Symposium After Hope: Future Forms and Alternative Methods,
AAMSF, Sept. 25-27, 2020
After Hope seeks to engage critical explorations of hope as an aesthetic and embodied experience. The prompt to think “after” hope is intended as a way to consider hope’s complex relationship to the future and the past. Through presentations and workshops focused on cultural, material, and technological expressions of hope, this interdisciplinary symposium aims to explore hope as a dynamic index of change. To do so, it asks what it means to go after hope and what comes after hope.
Hope is an important historical, cultural, and social marker. Its significance for social action, however, is hotly debated. Often associated with general naiveté, or unrealizable utopian thought, hope can also be understood as a critical lens for understanding collective values and approaches to many of today's most pressing issues. It functions as an emotional register that underwrites, connects, divides and in other ways animates relationships between different communities, driving active processes of imagining, representing, and creating the conditions for desirable and eclectic futures. Through a discussion of hope in art, activism, and global alliances, we seek to understand expressions of optimism, pessimism, fear, and anticipation as part of cultural, material, and technological practices.
Marking the inauguration of the Asian Art Museum’s trilogy series, After Hope will explore diverse expressions and legacies of hope within contemporary art, using the work of artists from across Asia and its diaspora as guides and catalysts for further inquiry. Bringing together artists, scholars, curators, and activists, we aim to host an interdisciplinary and critical examination of hope’s potential for form, methods, and action.

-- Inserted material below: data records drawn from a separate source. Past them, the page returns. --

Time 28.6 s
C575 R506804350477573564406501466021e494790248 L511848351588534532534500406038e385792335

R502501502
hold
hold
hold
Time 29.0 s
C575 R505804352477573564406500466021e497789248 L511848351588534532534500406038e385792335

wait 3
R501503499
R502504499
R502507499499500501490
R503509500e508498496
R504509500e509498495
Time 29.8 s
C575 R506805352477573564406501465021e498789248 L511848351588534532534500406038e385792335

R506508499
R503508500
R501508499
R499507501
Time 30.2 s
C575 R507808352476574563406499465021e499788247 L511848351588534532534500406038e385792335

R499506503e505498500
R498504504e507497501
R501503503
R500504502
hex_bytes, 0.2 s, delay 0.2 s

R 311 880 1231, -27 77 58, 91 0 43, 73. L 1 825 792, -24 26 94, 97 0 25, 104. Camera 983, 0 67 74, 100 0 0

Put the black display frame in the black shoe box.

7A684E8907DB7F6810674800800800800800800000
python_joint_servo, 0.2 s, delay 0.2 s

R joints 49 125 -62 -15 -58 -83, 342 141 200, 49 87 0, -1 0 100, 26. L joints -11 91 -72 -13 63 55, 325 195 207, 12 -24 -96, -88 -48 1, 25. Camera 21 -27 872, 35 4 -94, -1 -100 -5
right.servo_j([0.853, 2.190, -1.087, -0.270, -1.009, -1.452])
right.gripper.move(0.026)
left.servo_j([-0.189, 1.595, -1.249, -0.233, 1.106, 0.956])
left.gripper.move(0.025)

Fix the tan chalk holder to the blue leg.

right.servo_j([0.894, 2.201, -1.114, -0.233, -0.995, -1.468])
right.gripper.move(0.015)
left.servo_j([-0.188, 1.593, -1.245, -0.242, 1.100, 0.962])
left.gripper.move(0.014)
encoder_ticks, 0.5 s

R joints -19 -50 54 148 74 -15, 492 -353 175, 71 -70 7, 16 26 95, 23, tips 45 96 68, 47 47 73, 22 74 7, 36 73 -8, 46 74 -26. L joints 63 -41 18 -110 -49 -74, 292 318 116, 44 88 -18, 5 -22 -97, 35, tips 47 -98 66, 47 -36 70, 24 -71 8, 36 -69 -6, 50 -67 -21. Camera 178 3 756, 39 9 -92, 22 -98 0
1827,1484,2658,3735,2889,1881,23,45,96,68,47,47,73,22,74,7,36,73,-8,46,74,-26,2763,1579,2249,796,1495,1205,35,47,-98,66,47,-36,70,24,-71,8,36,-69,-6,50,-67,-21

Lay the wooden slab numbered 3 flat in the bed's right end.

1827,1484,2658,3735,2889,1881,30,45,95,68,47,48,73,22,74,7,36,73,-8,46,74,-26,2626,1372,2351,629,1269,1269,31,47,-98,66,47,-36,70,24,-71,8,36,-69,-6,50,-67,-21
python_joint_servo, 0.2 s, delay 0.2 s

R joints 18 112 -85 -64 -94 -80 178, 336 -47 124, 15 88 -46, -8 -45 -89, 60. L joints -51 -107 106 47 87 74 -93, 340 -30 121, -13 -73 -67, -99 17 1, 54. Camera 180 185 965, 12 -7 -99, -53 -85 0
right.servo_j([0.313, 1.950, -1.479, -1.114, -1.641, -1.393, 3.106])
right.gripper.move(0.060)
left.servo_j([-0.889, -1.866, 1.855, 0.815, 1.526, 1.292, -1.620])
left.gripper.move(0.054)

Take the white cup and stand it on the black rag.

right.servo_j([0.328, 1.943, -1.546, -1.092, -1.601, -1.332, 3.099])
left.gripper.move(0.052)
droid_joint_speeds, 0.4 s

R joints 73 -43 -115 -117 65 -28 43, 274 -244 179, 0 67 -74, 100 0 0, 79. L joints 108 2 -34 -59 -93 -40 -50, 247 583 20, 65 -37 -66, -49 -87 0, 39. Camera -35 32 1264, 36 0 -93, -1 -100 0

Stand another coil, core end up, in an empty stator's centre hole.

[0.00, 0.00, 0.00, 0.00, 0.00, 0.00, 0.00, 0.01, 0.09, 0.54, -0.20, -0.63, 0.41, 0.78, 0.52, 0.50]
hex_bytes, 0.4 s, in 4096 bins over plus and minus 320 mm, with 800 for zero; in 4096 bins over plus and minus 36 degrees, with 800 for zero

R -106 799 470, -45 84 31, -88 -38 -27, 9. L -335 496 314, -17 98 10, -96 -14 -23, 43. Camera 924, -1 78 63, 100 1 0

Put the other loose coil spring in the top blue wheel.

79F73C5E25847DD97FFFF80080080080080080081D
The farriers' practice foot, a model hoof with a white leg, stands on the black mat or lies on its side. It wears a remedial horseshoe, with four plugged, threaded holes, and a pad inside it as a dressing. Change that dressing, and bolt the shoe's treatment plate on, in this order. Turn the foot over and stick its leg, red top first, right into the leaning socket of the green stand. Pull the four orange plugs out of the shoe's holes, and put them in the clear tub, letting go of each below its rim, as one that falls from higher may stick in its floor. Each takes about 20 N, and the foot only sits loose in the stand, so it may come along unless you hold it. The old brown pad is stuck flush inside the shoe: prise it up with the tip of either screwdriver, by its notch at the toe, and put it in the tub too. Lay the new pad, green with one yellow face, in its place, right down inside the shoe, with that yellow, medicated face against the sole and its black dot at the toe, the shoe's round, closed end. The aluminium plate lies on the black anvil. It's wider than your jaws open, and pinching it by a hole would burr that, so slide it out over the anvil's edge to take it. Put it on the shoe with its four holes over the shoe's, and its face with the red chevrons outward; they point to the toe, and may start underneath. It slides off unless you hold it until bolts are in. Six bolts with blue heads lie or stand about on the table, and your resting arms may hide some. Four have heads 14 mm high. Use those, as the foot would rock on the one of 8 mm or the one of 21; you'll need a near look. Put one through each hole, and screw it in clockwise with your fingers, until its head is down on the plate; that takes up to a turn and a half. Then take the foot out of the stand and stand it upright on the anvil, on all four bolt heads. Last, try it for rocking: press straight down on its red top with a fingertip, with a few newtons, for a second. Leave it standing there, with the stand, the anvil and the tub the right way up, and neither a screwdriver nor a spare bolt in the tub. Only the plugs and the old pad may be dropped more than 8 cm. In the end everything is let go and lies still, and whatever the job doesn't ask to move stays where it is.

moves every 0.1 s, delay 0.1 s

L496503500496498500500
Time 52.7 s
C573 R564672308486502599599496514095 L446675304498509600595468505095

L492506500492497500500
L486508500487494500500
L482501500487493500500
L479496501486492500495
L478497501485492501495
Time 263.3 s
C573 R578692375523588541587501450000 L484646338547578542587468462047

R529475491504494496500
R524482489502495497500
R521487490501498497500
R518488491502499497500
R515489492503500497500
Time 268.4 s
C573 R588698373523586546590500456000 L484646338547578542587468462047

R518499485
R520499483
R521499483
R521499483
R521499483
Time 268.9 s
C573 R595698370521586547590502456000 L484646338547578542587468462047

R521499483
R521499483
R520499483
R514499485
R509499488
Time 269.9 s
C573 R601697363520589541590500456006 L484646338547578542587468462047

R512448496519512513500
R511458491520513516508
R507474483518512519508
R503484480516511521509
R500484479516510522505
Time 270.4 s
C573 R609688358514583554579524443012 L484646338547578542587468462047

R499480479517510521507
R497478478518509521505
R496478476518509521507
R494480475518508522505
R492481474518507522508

Proposals that address contemporary, historical, and theoretical approaches to hope—and its various discontents—are welcome. As points of entry, we are proposing three initial lines of inquiry: Communities and cultures of hope, technologies of hope, and narratives of hope. Through these themes we aim to explore hope within a variety of histories, traditions, and disciplines, from the allure of space travel to accounts of exile and displacement. Rather than entirely forward looking, might hope be focused on the past or characterized by nostalgic longing? What are the specters of hope in religious and political discourses, ranging from the promise of paradise in religious millennialism to the utopias of Marxist and socialist thought? Hope has a particularly powerful history as part of radical social and political movements, whether for social justice and political reformation or as part of emancipatory solidarities. What is their impact on current futurisms? Some related questions that might arise include: What does it mean to make hope the basis for critical discourses? Can a focused attention on hope in art and technology offer new models for the study and production of cultures of belonging? Do we need to suspend or abandon hope in search of more concrete methods, or does hope present the possibility of enduring and continual change? Issues of censorship and silence further suggest avenues for how we think through, express, and query alternative visions of the future.
We welcome proposals that address any of these questions, or related ones, with reference to how we might complicate or develop new theories and approaches to hope, especially in relation to specific case studies or individual works of art, architecture, or literature. In addition to short conference style papers, we also welcome proposals for “action sessions,” 45-minute workshops intended to facilitate collaborative exchanges framed around thematic, practical, and agentive approaches to hope in the arts and society. Proposals for individual, group, and paired sessions are welcome.
Submissions will also be considered for inclusion in a digital record that will accompany the symposium and related exhibition at AAMSF. Available in the museum gallery and online, the digital record will serve as an archive of the proceedings and a platform for future workshops, publications, and discussions.
Please submit 250-word abstracts to Padma D. Maitland at pmaitlan@calpoly.edu by March 15, 2020.
Location: Asian Art Museum, San Francisco. California, United States.